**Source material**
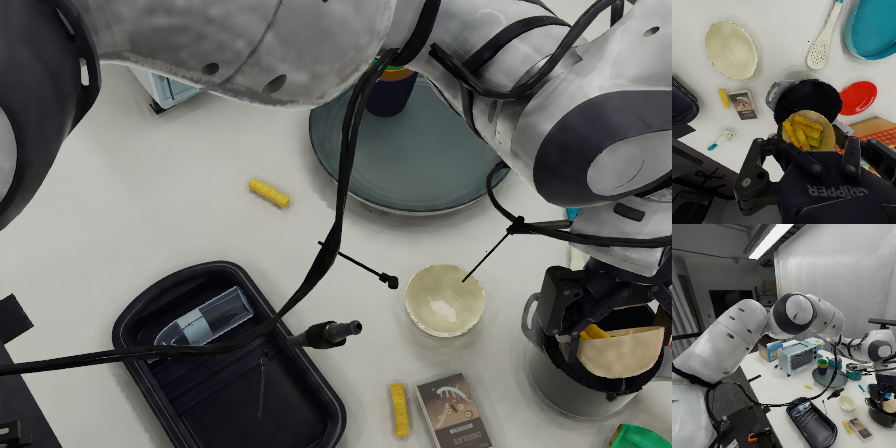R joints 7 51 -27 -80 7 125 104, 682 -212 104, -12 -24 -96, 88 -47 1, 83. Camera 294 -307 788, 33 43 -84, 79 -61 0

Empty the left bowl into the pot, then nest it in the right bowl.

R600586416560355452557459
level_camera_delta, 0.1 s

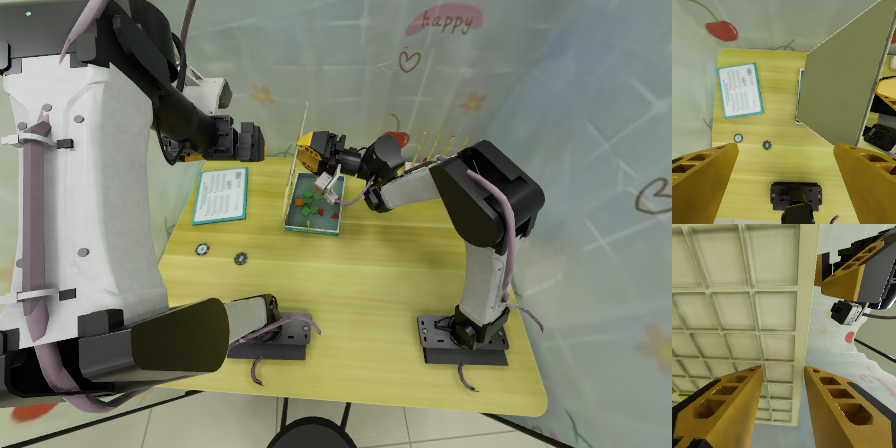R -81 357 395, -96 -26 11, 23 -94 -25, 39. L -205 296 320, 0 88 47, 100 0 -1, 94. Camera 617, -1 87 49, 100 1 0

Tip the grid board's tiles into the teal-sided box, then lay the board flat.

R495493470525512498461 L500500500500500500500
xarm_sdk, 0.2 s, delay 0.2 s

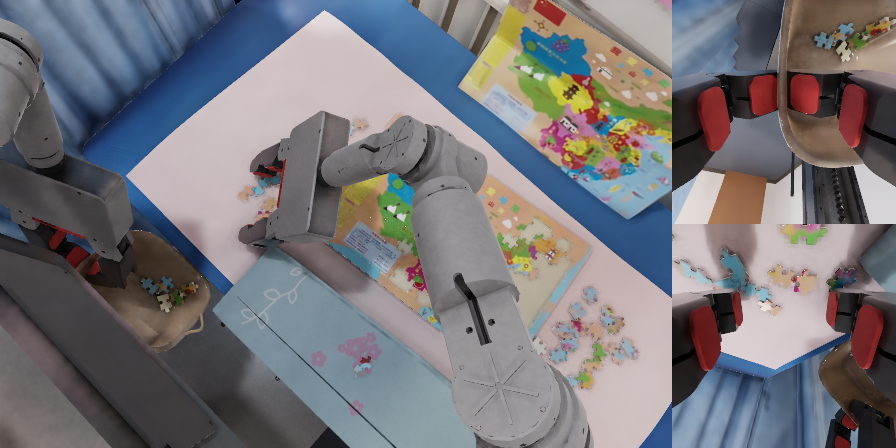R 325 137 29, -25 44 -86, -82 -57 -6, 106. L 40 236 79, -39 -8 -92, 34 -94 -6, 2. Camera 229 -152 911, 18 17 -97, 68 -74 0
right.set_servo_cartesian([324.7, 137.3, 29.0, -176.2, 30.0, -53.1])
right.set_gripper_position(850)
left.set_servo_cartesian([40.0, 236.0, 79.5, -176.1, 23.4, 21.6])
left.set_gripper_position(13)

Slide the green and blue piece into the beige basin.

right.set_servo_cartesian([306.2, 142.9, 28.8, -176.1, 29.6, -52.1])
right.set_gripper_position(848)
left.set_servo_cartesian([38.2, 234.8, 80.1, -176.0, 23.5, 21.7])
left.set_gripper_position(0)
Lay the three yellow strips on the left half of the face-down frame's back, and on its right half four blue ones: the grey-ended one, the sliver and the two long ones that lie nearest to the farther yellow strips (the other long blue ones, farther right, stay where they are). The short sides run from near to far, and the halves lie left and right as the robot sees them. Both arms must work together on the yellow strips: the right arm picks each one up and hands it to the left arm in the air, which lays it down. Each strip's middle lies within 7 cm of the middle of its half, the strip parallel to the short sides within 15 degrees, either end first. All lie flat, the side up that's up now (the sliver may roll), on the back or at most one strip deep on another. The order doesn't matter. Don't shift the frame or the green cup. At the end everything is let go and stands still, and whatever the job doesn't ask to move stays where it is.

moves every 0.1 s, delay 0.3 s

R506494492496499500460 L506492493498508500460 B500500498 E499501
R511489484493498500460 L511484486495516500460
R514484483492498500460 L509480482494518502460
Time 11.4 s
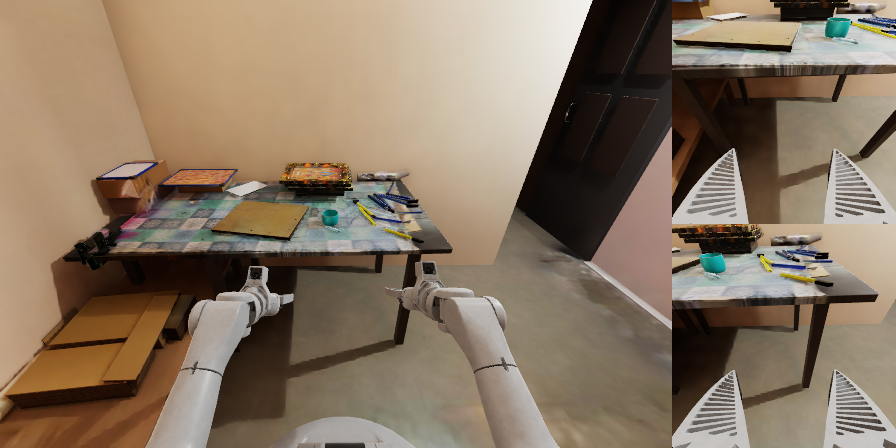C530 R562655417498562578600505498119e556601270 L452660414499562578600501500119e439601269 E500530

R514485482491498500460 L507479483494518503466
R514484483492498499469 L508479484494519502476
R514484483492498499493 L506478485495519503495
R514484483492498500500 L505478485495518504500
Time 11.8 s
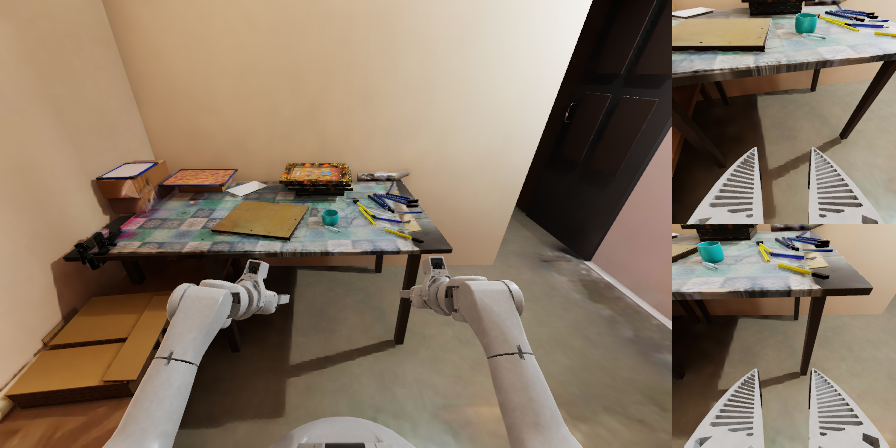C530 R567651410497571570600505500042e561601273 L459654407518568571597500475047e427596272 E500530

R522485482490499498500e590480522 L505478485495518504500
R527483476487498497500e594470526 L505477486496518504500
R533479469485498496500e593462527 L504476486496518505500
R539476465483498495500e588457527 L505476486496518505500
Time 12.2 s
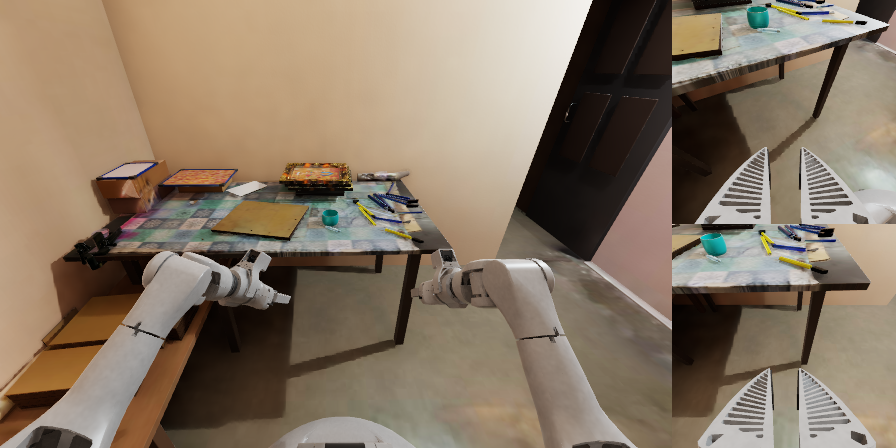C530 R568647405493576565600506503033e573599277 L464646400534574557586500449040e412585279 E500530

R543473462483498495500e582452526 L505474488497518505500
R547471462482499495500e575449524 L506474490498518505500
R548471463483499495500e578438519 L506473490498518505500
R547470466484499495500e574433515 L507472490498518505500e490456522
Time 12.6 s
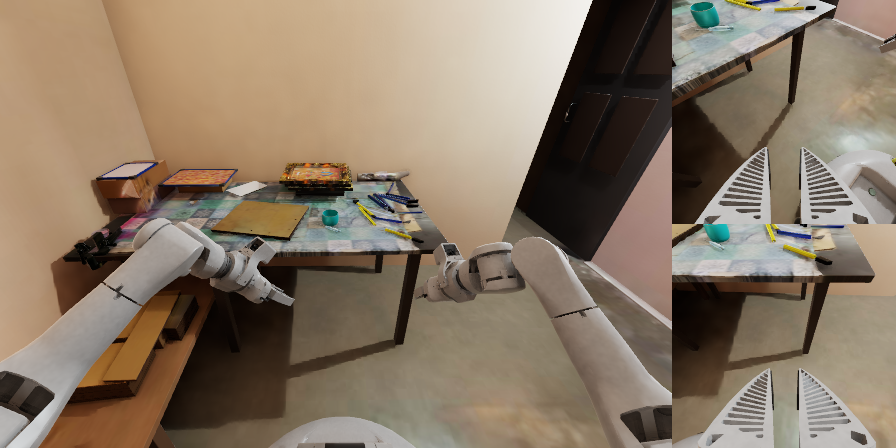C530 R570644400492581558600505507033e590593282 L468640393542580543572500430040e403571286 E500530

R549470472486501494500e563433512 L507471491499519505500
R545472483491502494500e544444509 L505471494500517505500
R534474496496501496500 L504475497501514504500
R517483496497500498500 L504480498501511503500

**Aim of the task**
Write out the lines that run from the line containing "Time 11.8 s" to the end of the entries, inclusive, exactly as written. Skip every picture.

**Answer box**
Time 11.8 s
C530 R567651410497571570600505500042e561601273 L459654407518568571597500475047e427596272 E500530

R522485482490499498500e590480522 L505478485495518504500
R527483476487498497500e594470526 L505477486496518504500
R533479469485498496500e593462527 L504476486496518505500
R539476465483498495500e588457527 L505476486496518505500
Time 12.2 s
C530 R568647405493576565600506503033e573599277 L464646400534574557586500449040e412585279 E500530

R543473462483498495500e582452526 L505474488497518505500
R547471462482499495500e575449524 L506474490498518505500
R548471463483499495500e578438519 L506473490498518505500
R547470466484499495500e574433515 L507472490498518505500e490456522
Time 12.6 s
C530 R570644400492581558600505507033e590593282 L468640393542580543572500430040e403571286 E500530

R549470472486501494500e563433512 L507471491499519505500
R545472483491502494500e544444509 L505471494500517505500
R534474496496501496500 L504475497501514504500
R517483496497500498500 L504480498501511503500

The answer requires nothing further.